= Separation (statistics) =

In statistics, separation is a phenomenon associated with models for dichotomous or categorical outcomes, including logistic and probit regression. Separation occurs if the predictor (or a linear combination of some subset of the predictors) is associated with only one outcome value when the predictor range is split at a certain value.

== The phenomenon ==
For example, if the predictor X is continuous, and the outcome y = 1 for all observed x > 2. If the outcome values are (seemingly) perfectly determined by the predictor (e.g., y = 0 when x ≤ 2) then the condition "complete separation" is said to occur. If instead there is some overlap (e.g., y = 0 when x < 2, but y has observed values of 0 and 1 when x = 2) then "quasi-complete separation" occurs. A 2 × 2 table with an empty (zero) cell is an example of quasi-complete separation.

== The problem ==
This observed form of the data is important because it sometimes causes problems with the estimation of regression coefficients. For example, maximum likelihood (ML) estimation relies on maximization of the likelihood function, where e.g. in case of a logistic regression with completely separated data the maximum appears at the parameter space's margin, leading to "infinite" estimates, and, along with that, to problems with providing sensible standard errors.
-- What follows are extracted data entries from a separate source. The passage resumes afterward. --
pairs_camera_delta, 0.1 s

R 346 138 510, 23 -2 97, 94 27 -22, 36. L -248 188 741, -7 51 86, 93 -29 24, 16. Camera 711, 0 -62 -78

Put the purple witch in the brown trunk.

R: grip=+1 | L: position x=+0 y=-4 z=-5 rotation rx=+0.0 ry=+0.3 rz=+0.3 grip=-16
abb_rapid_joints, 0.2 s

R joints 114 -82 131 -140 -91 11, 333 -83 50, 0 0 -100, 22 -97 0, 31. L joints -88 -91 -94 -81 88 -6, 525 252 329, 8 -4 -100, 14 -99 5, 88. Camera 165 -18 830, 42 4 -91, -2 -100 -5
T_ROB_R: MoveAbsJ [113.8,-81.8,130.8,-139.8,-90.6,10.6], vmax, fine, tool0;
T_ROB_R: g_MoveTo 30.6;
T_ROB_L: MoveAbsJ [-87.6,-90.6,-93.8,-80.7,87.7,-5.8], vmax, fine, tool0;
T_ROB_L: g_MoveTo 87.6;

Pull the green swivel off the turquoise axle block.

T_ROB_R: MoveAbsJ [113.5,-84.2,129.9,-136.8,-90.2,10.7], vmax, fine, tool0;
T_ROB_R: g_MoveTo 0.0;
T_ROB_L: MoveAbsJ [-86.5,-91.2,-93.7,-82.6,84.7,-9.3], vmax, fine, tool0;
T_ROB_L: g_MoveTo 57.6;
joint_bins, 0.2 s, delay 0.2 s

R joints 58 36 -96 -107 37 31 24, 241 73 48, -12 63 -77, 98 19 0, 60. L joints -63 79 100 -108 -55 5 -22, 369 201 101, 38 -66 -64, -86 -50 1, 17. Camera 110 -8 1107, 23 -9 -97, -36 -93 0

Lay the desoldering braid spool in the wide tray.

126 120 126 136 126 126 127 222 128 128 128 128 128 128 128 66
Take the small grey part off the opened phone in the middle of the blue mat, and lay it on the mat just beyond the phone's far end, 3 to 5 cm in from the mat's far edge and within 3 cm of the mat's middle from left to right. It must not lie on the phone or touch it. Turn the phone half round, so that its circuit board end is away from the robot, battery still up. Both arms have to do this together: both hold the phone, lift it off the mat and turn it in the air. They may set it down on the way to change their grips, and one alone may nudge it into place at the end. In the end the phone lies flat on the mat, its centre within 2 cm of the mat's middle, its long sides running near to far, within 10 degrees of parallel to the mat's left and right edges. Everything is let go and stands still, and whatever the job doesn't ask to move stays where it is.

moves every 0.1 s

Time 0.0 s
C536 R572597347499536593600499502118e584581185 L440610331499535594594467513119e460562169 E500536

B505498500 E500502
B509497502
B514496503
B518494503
Statistical software will often output an arbitrarily large parameter estimate with a very large standard error.

==Possible remedies==
An approach to "fix" problems with ML estimation is the use of regularization (or "continuity corrections").
In particular, in case of a logistic regression problem, the use of exact logistic regression or Firth logistic regression, a bias-reduction method based on a penalized likelihood, may be an option.

Alternatively, one may avoid the problems associated with likelihood maximization by switching to a Bayesian approach to inference. Within a Bayesian framework, the pathologies arising from likelihood maximization are avoided by the use of integration rather than maximization, as well as by the use of sensible prior probability distributions.